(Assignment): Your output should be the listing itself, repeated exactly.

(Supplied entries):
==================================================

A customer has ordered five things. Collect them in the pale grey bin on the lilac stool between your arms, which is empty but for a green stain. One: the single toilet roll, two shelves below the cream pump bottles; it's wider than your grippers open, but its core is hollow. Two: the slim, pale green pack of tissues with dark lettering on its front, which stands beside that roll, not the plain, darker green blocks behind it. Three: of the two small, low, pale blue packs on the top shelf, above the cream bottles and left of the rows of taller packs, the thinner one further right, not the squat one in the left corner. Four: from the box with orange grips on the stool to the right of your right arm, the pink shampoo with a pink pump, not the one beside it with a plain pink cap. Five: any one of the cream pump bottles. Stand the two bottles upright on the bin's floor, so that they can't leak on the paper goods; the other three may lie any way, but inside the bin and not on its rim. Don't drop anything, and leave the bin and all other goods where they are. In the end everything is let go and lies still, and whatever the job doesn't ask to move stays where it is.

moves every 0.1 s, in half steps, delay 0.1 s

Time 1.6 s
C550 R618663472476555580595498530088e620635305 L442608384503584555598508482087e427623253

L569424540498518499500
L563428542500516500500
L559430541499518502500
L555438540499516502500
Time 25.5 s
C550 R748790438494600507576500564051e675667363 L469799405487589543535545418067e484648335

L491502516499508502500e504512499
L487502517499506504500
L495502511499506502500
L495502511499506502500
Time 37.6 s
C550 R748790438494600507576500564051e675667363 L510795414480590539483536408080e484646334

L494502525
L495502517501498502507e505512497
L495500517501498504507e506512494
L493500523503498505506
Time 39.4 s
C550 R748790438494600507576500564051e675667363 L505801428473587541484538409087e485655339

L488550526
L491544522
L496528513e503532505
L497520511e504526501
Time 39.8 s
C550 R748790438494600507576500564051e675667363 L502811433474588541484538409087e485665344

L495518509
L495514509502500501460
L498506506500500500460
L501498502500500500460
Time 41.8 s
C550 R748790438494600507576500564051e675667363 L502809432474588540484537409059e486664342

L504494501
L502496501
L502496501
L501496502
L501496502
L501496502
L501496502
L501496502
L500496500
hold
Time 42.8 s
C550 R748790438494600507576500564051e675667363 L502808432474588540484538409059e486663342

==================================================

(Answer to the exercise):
A customer has ordered five things. Collect them in the pale grey bin on the lilac stool between your arms, which is empty but for a green stain. One: the single toilet roll, two shelves below the cream pump bottles; it's wider than your grippers open, but its core is hollow. Two: the slim, pale green pack of tissues with dark lettering on its front, which stands beside that roll, not the plain, darker green blocks behind it. Three: of the two small, low, pale blue packs on the top shelf, above the cream bottles and left of the rows of taller packs, the thinner one further right, not the squat one in the left corner. Four: from the box with orange grips on the stool to the right of your right arm, the pink shampoo with a pink pump, not the one beside it with a plain pink cap. Five: any one of the cream pump bottles. Stand the two bottles upright on the bin's floor, so that they can't leak on the paper goods; the other three may lie any way, but inside the bin and not on its rim. Don't drop anything, and leave the bin and all other goods where they are. In the end everything is let go and lies still, and whatever the job doesn't ask to move stays where it is.

moves every 0.1 s, in half steps, delay 0.1 s

Time 1.6 s
C550 R618663472476555580595498530088e620635305 L442608384503584555598508482087e427623253

L569424540498518499500
L563428542500516500500
L559430541499518502500
L555438540499516502500
Time 25.5 s
C550 R748790438494600507576500564051e675667363 L469799405487589543535545418067e484648335

L491502516499508502500e504512499
L487502517499506504500
L495502511499506502500
L495502511499506502500
Time 37.6 s
C550 R748790438494600507576500564051e675667363 L510795414480590539483536408080e484646334

L494502525
L495502517501498502507e505512497
L495500517501498504507e506512494
L493500523503498505506
Time 39.4 s
C550 R748790438494600507576500564051e675667363 L505801428473587541484538409087e485655339

L488550526
L491544522
L496528513e503532505
L497520511e504526501
Time 39.8 s
C550 R748790438494600507576500564051e675667363 L502811433474588541484538409087e485665344

L495518509
L495514509502500501460
L498506506500500500460
L501498502500500500460
Time 41.8 s
C550 R748790438494600507576500564051e675667363 L502809432474588540484537409059e486664342

L504494501
L502496501
L502496501
L501496502
L501496502
L501496502
L501496502
L501496502
L500496500
hold
Time 42.8 s
C550 R748790438494600507576500564051e675667363 L502808432474588540484538409059e486663342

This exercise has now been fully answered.